Stan Musial was always smiling.   Photo:                                                                                                	 Photo: AFagen

Stan Musial was always smiling. Photo: Photo: AFagen


He was 14, it was nearing the end of the school year and his grandpa said, "Let's take the afternoon off and go to a ball game." So in the friendly sun of a delicious school-free afternoon, Charles Pascal and his grandfather were sitting about 10 rows back along the right field line in Wrigley Field.
The St. Louis Cardinals had come to Chicago to play the Cubs. He remembers it vividly; May 13, 1958. He was excited because the Cardinals' all-star, Stan Musial, was in town. He had piled up 2,999 base hits. Chances were better than good that he would join the elite group of players with 3,000 hits that afternoon.

But the Cards' manager, Freddy Hutchinson, benched Musial because he wanted his star to hit the big number back home in St. Louis. Young Charles was crushed.
But midway through the game, the Cardinals were down. They needed the win. Musial came off the bench to pitch hit.

He whacked a double. And Charles and his grandfather went home smiling.
Charles Pascal is probably Canada's preeminent authority on early childhood education.  He has been a deputy minister of education and is currently professor of Applied Psychology and Human Development at the University of Toronto. He is also in love, beyond human reason, with  the game of baseball. Earlier this week, he and I talked about Stan Musial, who had just died at the age of 92. "He was always the complete gentleman," said  Pascal.  "And it wasn't just the great numbers that made him great. He didn't have that Ted Williams chip on his shoulder."

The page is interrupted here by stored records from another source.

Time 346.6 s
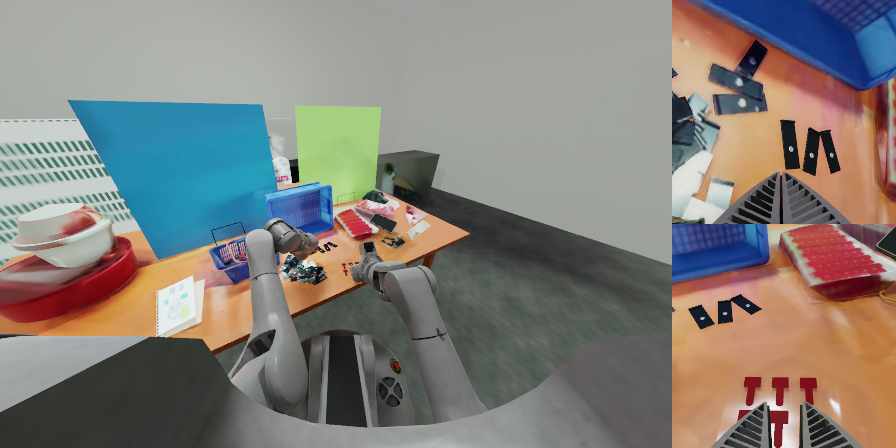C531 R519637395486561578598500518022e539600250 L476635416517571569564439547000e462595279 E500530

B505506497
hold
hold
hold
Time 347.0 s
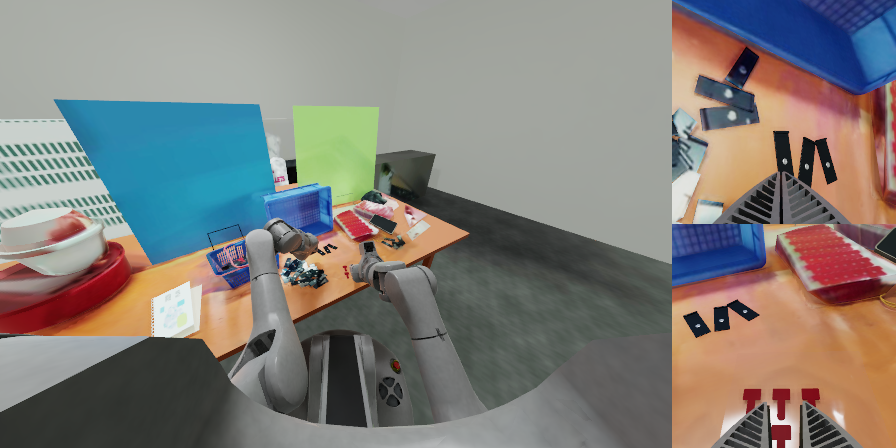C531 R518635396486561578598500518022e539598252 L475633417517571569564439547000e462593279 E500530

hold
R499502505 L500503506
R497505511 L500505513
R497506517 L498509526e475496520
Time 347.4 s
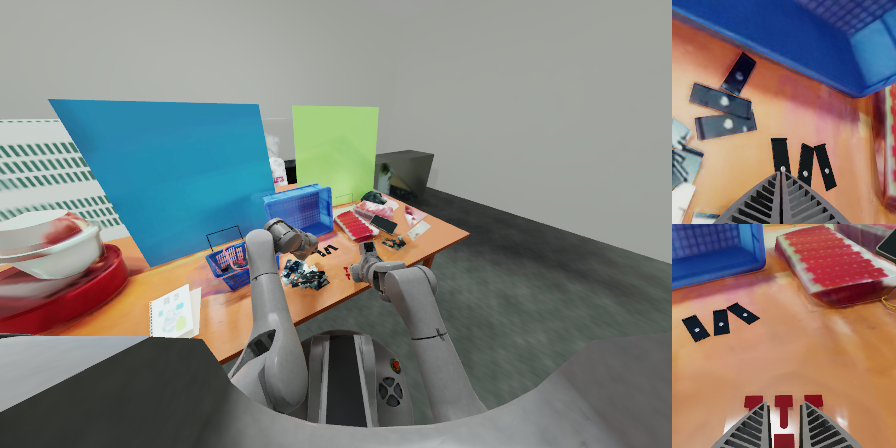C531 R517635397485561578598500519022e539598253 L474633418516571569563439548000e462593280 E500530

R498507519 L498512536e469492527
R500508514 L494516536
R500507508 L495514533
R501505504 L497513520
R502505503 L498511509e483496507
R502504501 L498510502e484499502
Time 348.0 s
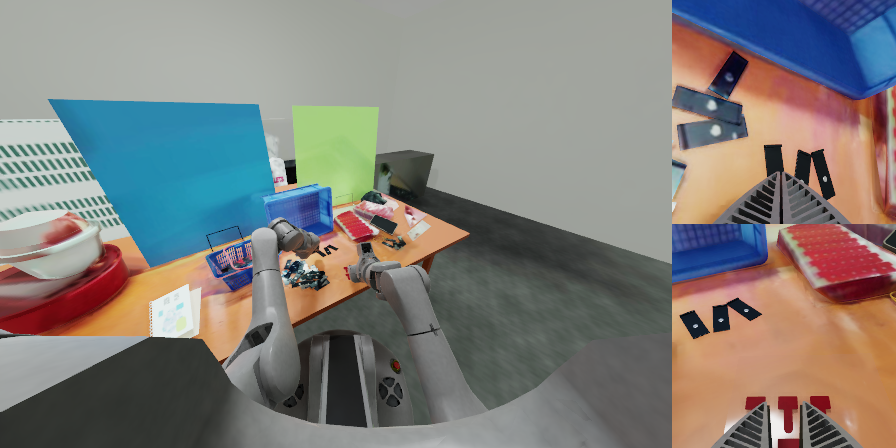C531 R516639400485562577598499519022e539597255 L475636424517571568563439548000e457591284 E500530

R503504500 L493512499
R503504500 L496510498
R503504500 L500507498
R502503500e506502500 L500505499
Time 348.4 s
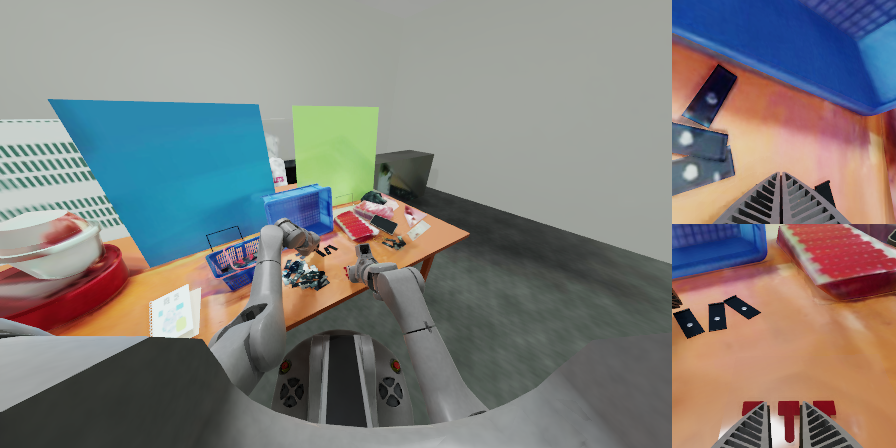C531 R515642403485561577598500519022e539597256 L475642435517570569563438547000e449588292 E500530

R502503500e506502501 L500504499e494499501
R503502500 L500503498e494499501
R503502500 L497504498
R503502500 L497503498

Stan the Man, as he was called, hit 3,630 hits, including 475 home runs. He won the batting title seven times and was named an All-Star 24 times.He married his high school sweetheart, never took a drug stronger than aspirin and in more than 20 years, never got tossed from a game. He was one of the first white players in either league to openly support the racial integration of baseball with the selection of Jackie Robinson by Branch Rickey for the Brooklyn Dodgers.
On long train trips, he used to play Wabash Cannonball on his harmonica. Not only respected and feared for his bat, he was loved. His picture was scotch-taped up on my bedroom wall with the other heroes in the pantheon -- Mickey Mantle, Ted Kluzewski, Whitey Ford, Roy Campanella. "He had this insane corkscrew stance, the bio-mechanics were crazy. There was no way he could hit with it, but he was an amazing contact hitter," Pascal remembered. 
I copied that stance. Knees bent, left leg pulled back, crouched over, bat held high, then the step into the pitch.

The priest/coach on my CYO team made me change, saying it would wreck my back.
When a ball player you adored in the green years dies, there come flooding back flashes of youth, but also intimations of mortality.  Warriors shouldn't die, even gentle ones. 
But there is something comforting, that the baseball hero should die in deep winter when the air is cold and the ground hard, instead of in the warming  weeks of spring training or the high summer.

On Thursday, Stan Musial lay in state in an open coffin in Cathedral Basilica in St. Louis. Thousands of people lined up along Lindell Boulevard for the visitation. The church bell chimed once as the doors opened. A woman named Evelyn Bourisaw, age 68  and dressed in a warm red coat, said in great voice; "Time to play ball."